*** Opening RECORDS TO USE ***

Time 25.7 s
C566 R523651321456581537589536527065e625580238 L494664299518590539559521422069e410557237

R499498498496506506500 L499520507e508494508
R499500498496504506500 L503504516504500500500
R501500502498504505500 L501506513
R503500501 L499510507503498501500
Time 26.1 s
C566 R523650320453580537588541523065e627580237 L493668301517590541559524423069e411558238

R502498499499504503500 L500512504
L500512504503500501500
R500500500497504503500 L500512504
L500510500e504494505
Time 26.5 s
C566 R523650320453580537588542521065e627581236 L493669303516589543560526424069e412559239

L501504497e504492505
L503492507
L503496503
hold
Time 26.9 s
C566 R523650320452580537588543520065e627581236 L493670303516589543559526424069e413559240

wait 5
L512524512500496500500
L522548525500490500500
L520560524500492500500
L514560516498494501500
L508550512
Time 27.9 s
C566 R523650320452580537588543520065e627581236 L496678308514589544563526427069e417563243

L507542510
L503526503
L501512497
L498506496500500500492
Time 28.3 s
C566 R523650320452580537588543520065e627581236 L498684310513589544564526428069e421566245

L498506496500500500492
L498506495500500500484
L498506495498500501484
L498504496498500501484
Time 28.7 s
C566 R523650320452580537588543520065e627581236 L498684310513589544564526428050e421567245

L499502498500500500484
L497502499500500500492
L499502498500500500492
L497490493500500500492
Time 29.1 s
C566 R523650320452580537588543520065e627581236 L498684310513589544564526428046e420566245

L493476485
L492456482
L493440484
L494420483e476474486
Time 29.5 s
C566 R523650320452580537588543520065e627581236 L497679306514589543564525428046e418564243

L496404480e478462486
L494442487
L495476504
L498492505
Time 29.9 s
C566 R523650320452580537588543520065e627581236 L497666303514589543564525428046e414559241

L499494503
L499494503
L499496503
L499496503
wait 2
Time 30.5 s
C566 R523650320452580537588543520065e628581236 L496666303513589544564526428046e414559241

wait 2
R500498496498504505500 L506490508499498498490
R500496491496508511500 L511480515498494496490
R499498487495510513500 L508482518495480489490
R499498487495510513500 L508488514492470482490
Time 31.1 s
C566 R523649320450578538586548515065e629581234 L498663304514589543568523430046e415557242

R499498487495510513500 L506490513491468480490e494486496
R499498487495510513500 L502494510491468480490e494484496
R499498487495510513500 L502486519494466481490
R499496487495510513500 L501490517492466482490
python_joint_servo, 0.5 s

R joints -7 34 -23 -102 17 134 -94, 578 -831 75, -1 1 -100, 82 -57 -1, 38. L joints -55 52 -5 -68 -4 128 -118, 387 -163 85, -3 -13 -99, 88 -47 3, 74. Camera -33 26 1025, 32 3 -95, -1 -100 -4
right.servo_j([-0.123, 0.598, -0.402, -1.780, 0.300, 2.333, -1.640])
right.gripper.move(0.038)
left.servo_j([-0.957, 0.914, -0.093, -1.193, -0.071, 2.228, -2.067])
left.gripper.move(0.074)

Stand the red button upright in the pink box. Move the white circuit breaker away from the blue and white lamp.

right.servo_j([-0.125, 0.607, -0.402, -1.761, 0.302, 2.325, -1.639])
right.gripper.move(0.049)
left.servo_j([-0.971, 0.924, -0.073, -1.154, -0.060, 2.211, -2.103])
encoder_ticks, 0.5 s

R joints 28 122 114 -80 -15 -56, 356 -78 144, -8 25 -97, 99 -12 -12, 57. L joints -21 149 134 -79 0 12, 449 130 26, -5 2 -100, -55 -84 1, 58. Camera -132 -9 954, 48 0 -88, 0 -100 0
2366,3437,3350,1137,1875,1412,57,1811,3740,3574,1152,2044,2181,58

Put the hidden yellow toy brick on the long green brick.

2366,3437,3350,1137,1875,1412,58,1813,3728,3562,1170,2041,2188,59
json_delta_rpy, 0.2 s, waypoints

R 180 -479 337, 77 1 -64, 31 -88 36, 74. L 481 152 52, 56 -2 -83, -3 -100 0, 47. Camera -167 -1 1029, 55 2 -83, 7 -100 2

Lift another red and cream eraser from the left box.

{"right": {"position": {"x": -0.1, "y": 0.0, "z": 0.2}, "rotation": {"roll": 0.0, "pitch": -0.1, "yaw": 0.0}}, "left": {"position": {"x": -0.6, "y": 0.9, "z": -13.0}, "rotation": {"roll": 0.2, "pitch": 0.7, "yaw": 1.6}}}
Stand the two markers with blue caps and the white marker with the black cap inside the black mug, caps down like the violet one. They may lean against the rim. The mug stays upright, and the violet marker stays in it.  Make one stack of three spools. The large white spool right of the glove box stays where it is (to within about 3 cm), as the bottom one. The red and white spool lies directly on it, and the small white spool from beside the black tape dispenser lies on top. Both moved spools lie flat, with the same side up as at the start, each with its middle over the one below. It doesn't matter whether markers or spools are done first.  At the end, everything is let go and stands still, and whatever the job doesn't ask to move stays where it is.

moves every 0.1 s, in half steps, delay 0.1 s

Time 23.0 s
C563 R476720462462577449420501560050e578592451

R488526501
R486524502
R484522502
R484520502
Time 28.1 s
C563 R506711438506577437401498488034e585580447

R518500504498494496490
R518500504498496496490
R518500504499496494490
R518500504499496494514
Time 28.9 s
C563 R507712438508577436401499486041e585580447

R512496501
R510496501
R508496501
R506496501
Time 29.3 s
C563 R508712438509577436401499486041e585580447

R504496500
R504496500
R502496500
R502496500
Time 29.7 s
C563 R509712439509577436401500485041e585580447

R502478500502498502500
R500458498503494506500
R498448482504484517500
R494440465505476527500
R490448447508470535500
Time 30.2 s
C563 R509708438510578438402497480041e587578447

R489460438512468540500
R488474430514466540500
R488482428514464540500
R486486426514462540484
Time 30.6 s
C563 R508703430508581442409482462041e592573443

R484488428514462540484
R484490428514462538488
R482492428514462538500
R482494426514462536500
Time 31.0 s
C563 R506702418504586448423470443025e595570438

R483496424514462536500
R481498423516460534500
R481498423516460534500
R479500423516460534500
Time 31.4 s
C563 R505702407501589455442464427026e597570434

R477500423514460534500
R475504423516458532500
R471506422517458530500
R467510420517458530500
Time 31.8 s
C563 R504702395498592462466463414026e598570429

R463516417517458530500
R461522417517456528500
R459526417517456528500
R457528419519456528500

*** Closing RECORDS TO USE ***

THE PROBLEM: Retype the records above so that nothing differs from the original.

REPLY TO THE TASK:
Time 25.7 s
C566 R523651321456581537589536527065e625580238 L494664299518590539559521422069e410557237

R499498498496506506500 L499520507e508494508
R499500498496504506500 L503504516504500500500
R501500502498504505500 L501506513
R503500501 L499510507503498501500
Time 26.1 s
C566 R523650320453580537588541523065e627580237 L493668301517590541559524423069e411558238

R502498499499504503500 L500512504
L500512504503500501500
R500500500497504503500 L500512504
L500510500e504494505
Time 26.5 s
C566 R523650320453580537588542521065e627581236 L493669303516589543560526424069e412559239

L501504497e504492505
L503492507
L503496503
hold
Time 26.9 s
C566 R523650320452580537588543520065e627581236 L493670303516589543559526424069e413559240

wait 5
L512524512500496500500
L522548525500490500500
L520560524500492500500
L514560516498494501500
L508550512
Time 27.9 s
C566 R523650320452580537588543520065e627581236 L496678308514589544563526427069e417563243

L507542510
L503526503
L501512497
L498506496500500500492
Time 28.3 s
C566 R523650320452580537588543520065e627581236 L498684310513589544564526428069e421566245

L498506496500500500492
L498506495500500500484
L498506495498500501484
L498504496498500501484
Time 28.7 s
C566 R523650320452580537588543520065e627581236 L498684310513589544564526428050e421567245

L499502498500500500484
L497502499500500500492
L499502498500500500492
L497490493500500500492
Time 29.1 s
C566 R523650320452580537588543520065e627581236 L498684310513589544564526428046e420566245

L493476485
L492456482
L493440484
L494420483e476474486
Time 29.5 s
C566 R523650320452580537588543520065e627581236 L497679306514589543564525428046e418564243

L496404480e478462486
L494442487
L495476504
L498492505
Time 29.9 s
C566 R523650320452580537588543520065e627581236 L497666303514589543564525428046e414559241

L499494503
L499494503
L499496503
L499496503
wait 2
Time 30.5 s
C566 R523650320452580537588543520065e628581236 L496666303513589544564526428046e414559241

wait 2
R500498496498504505500 L506490508499498498490
R500496491496508511500 L511480515498494496490
R499498487495510513500 L508482518495480489490
R499498487495510513500 L508488514492470482490
Time 31.1 s
C566 R523649320450578538586548515065e629581234 L498663304514589543568523430046e415557242

R499498487495510513500 L506490513491468480490e494486496
R499498487495510513500 L502494510491468480490e494484496
R499498487495510513500 L502486519494466481490
R499496487495510513500 L501490517492466482490
python_joint_servo, 0.5 s

R joints -7 34 -23 -102 17 134 -94, 578 -831 75, -1 1 -100, 82 -57 -1, 38. L joints -55 52 -5 -68 -4 128 -118, 387 -163 85, -3 -13 -99, 88 -47 3, 74. Camera -33 26 1025, 32 3 -95, -1 -100 -4
right.servo_j([-0.123, 0.598, -0.402, -1.780, 0.300, 2.333, -1.640])
right.gripper.move(0.038)
left.servo_j([-0.957, 0.914, -0.093, -1.193, -0.071, 2.228, -2.067])
left.gripper.move(0.074)

Stand the red button upright in the pink box. Move the white circuit breaker away from the blue and white lamp.

right.servo_j([-0.125, 0.607, -0.402, -1.761, 0.302, 2.325, -1.639])
right.gripper.move(0.049)
left.servo_j([-0.971, 0.924, -0.073, -1.154, -0.060, 2.211, -2.103])
encoder_ticks, 0.5 s

R joints 28 122 114 -80 -15 -56, 356 -78 144, -8 25 -97, 99 -12 -12, 57. L joints -21 149 134 -79 0 12, 449 130 26, -5 2 -100, -55 -84 1, 58. Camera -132 -9 954, 48 0 -88, 0 -100 0
2366,3437,3350,1137,1875,1412,57,1811,3740,3574,1152,2044,2181,58

Put the hidden yellow toy brick on the long green brick.

2366,3437,3350,1137,1875,1412,58,1813,3728,3562,1170,2041,2188,59
json_delta_rpy, 0.2 s, waypoints

R 180 -479 337, 77 1 -64, 31 -88 36, 74. L 481 152 52, 56 -2 -83, -3 -100 0, 47. Camera -167 -1 1029, 55 2 -83, 7 -100 2

Lift another red and cream eraser from the left box.

{"right": {"position": {"x": -0.1, "y": 0.0, "z": 0.2}, "rotation": {"roll": 0.0, "pitch": -0.1, "yaw": 0.0}}, "left": {"position": {"x": -0.6, "y": 0.9, "z": -13.0}, "rotation": {"roll": 0.2, "pitch": 0.7, "yaw": 1.6}}}
Stand the two markers with blue caps and the white marker with the black cap inside the black mug, caps down like the violet one. They may lean against the rim. The mug stays upright, and the violet marker stays in it.  Make one stack of three spools. The large white spool right of the glove box stays where it is (to within about 3 cm), as the bottom one. The red and white spool lies directly on it, and the small white spool from beside the black tape dispenser lies on top. Both moved spools lie flat, with the same side up as at the start, each with its middle over the one below. It doesn't matter whether markers or spools are done first.  At the end, everything is let go and stands still, and whatever the job doesn't ask to move stays where it is.

moves every 0.1 s, in half steps, delay 0.1 s

Time 23.0 s
C563 R476720462462577449420501560050e578592451

R488526501
R486524502
R484522502
R484520502
Time 28.1 s
C563 R506711438506577437401498488034e585580447

R518500504498494496490
R518500504498496496490
R518500504499496494490
R518500504499496494514
Time 28.9 s
C563 R507712438508577436401499486041e585580447

R512496501
R510496501
R508496501
R506496501
Time 29.3 s
C563 R508712438509577436401499486041e585580447

R504496500
R504496500
R502496500
R502496500
Time 29.7 s
C563 R509712439509577436401500485041e585580447

R502478500502498502500
R500458498503494506500
R498448482504484517500
R494440465505476527500
R490448447508470535500
Time 30.2 s
C563 R509708438510578438402497480041e587578447

R489460438512468540500
R488474430514466540500
R488482428514464540500
R486486426514462540484
Time 30.6 s
C563 R508703430508581442409482462041e592573443

R484488428514462540484
R484490428514462538488
R482492428514462538500
R482494426514462536500
Time 31.0 s
C563 R506702418504586448423470443025e595570438

R483496424514462536500
R481498423516460534500
R481498423516460534500
R479500423516460534500
Time 31.4 s
C563 R505702407501589455442464427026e597570434

R477500423514460534500
R475504423516458532500
R471506422517458530500
R467510420517458530500
Time 31.8 s
C563 R504702395498592462466463414026e598570429

R463516417517458530500
R461522417517456528500
R459526417517456528500
R457528419519456528500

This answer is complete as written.